Mobile phone users switch carriers for a variety of reasons and can carry their phone number with them to the new carrier. Meanwhile, fraudsters are exploiting this capability using a port out scam. They are able to impersonate mobile phone users and have the mobile phones ported to a different carrier. The fraudsters harvest the users’ personally identifiable information and use this information to impersonate users in having the mobile phones transferred to a different carrier.
A fraudster often ports a user’s mobile phone to a different carrier after the fraudster has stolen the user’s account login credentials. This could increase the risk of account takeovers through online banking for credit unions offering out-of-band authentication, which involves sending a one-time-passcode via text message for login attempts as well as to validate transactions initiated within online banking. Members must enter the one-time-passcode to complete the login or transaction. By transferring a member’s mobile phone to a different carrier, the fraudster would receive the one-time-passcode intended for the member.

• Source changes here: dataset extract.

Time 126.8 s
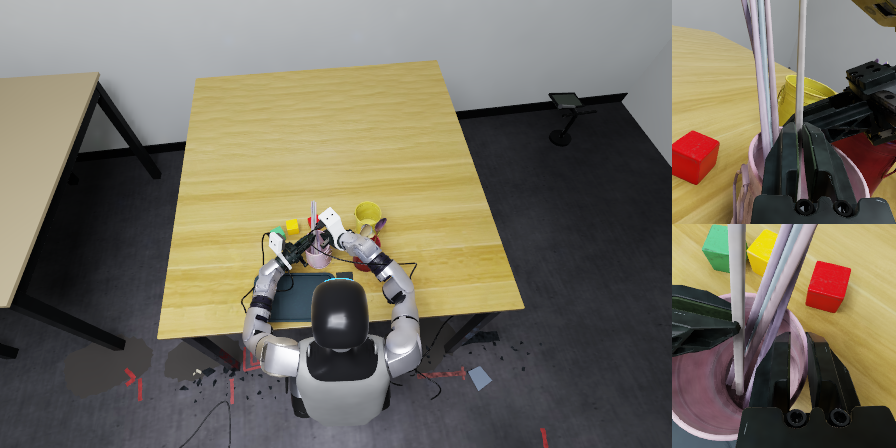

This port out scam could also result in fraudulent transactions using credit and debit cards. A fraudster, who has ported a cardholder’s mobile phone to a new carrier, could use a counterfeit or stolen credit or debit card belonging to the cardholder to conduct fraudulent transactions. If a card processor’s fraud management system detects a suspicious transaction, a fraud analyst could attempt to contact the cardholder to confirm the legitimacy of the transaction by calling the cardholder’s mobile phone. However, the call is made to the fraudster who confirms the transaction as legitimate.
Card fraud could be exacerbated when, after confirming the suspicious transaction as legitimate, the card is suppressed for a period of time –usually seven days. It is common practice for card processors to suppress a card when the fraud management system identifies a suspicious transaction that a cardholder confirms as legitimate. When a card is suppressed, transactions on the card are not monitored by the fraud management system.
Many public email service providers offer out-of-band authentication using one-time passcodes that are sent via text message to users’ mobile phones. This could easily lead to a compromise of a member’s personal email account after a fraudster ports the member’s mobile phone to a different carrier.
To prevent this style of port out scam, major mobile phone carriers, such as T-Mobile and AT&T, are recommending to their customers to place a “port validation password” on their accounts. If a user wishes to port their mobile phone to a different carrier, the new carrier would have to provide the “port validation password” to the existing carrier before the switch can take place.